For some AI companies, that could mean major product changes. Health-related features have become a growth area because they create new reasons for consumers and organizations to pay for premium services. But that same trend increases regulatory exposure if the information involved is highly sensitive.

Companies that want to build trust in healthcare will likely need to demonstrate that they can do more than offer flashy tools. They will have to prove they can handle data responsibly.

Why consumers should pay attention

For ordinary users, the issue is straightforward: what you tell a chatbot may not stay inside a private conversation unless the law says it must. That is especially concerning when the subject is a medical condition, a therapy note, a scan, or a clue about where a person has been.

Many people are likely to assume that a chatbot behaves more like a doctor’s office than an ad-supported platform. In reality, the privacy rules may be far looser.

The proposed legislation seeks to correct that mismatch between expectation and reality.
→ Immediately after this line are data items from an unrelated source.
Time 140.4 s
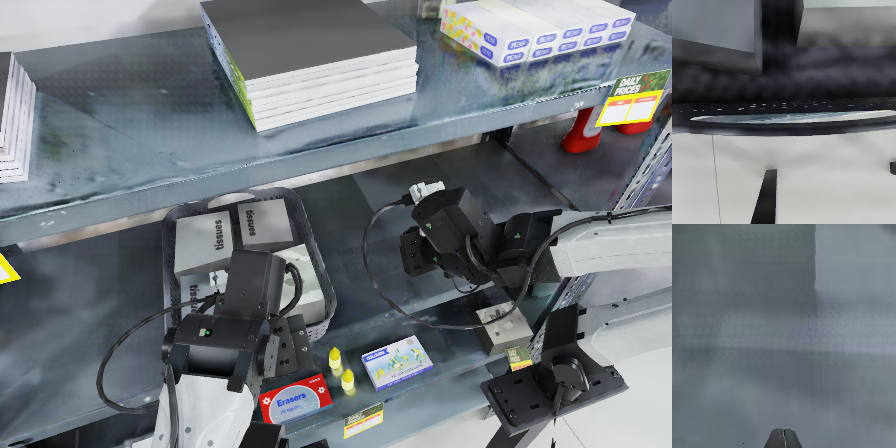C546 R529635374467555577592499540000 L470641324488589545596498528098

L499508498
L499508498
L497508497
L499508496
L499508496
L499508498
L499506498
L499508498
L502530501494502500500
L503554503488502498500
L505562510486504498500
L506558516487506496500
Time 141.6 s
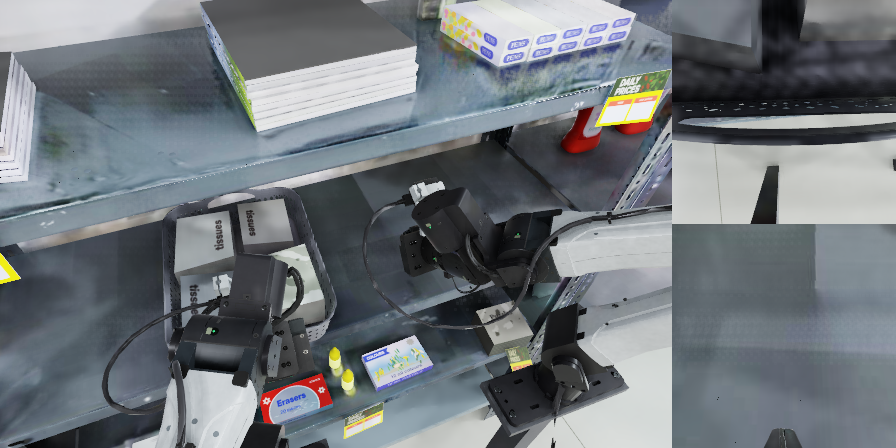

It would not solve every risk associated with AI, but it would make one thing clearer: companies should not be allowed to turn Americans’ health and location information into inventory for sale.

Timeline of the bill and the AI privacy shift

Date Development
June 2022 Original Health and Location Data Protection Act introduced
January 2026 Major AI health-use announcements from xAI, OpenAI, and Anthropic
Coming weeks Warren and Scanlon plan to unveil the updated bill
After enactment FTC would have 180 days to issue implementing rules

The broader significance

The debate over this bill is not really just about one class of data or one family of technologies. It is about whether American privacy law can adapt fast enough to a market in which AI tools are becoming the place where people reveal their most personal information.

If health data is now being entered into chatbots, the legal system has to answer a new question: who controls that information after it is shared?

Lawmakers backing the bill are arguing that the answer should not be “whoever can profit most from it.” They want a rule that treats health and location data as categories deserving stricter protection, regardless of whether they are collected through a website form, a mobile app, or a conversation with an AI assistant.

That could make the proposal one of the clearest early attempts in Washington to regulate the privacy risks specific to generative AI rather than treating them as an extension of older internet problems. As the industry keeps pushing into healthcare, that distinction may matter more with each passing month.

For now, the message from Capitol Hill is simple: if AI companies want to handle medical and location data, they may soon have to do it under much tougher rules.